Videos for Section 4.6


Section 4.6 is about a series of tricks for finding eigenvalues and sometimes eigenvectors, but mostly just eigenvalues. Once you know the eigenvalues you can find the eigenvectors by row reduction.:

1. The trace of a matrix is the sum of its diagonal entries. This has the property that $Tr(AB)=Tr(BA)$ for any two square matrices $A$ and $D$. If $A=PDP^{-1}$, then $$Tr(A) = Tr((PD)P^{-1}) = Tr (P^{-1}(PD))=Tr(D),$$ so the trace is the sum of the eigenvalues.

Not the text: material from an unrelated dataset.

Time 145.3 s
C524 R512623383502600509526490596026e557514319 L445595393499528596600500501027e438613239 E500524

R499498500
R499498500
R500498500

2. The determinant of a matrix isn't nearly as easy to compute as the trace, but it's almost as useful. It also has the property that $\det(AB)=\det(BA)$, so by the same argument as with traces, the determinant equals the product of the eigenvalues. The first video shows how to use traces and determinants to help compute eigenvalues.

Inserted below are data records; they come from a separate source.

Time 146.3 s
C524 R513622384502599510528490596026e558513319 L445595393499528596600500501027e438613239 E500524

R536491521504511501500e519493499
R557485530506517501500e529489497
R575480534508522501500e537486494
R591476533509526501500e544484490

3. Scaling a matrix, or adding a multiple of the identity to a matrix, doesn't change the eigenvectors, and does obvious things to the eigenvalues. The eigenvalues of $7A$ are 7 times the eigenvalues of $A$. The eigenvalues of $A + 5I$ are 5 more than the eigenvalues of $A$. The second video shows how to make use of this.

4. A matrix $M$ is called block triangular if it can be partitioned into blocks $M = \begin{pmatrix} A & B \cr C & D \end{pmatrix}$ with $A$ and $D$ square and $B$ and $C$ rectangular, and with either $C=0$ (which we call upper block triangular) or with $B=0$ (lower block triangular). If both $B$ and $C$ are zero, then we say that $M$ is block diagonal. In all of these cases, we have:
i. $p_M(\lambda) = p_A(\lambda) p_D(\lambda)$ and
ii. The eigenvalues of $M$ are the eigenvalues of $A$ and the eigenvalues of $D$.
(Note: my use of the letters $A,B,C,D$ here is a little different from that of the book.)
If $M$ is block diagonal, we can get the eigenvectors of $M$ easily from the eigenvectors of $A$ and $D$. If $M$ is only block triangular, then some of the eigenvectors are easy to find, while others are harder. The third video is all about block triangular and block diagonal matrices.

5. A row sum is the sum of the entries in a row. If all of the row sums are the same, or if all of the column sums are the same, then this common value is an eigenvalue. This comes up frequently in probability, and is explained in the last video.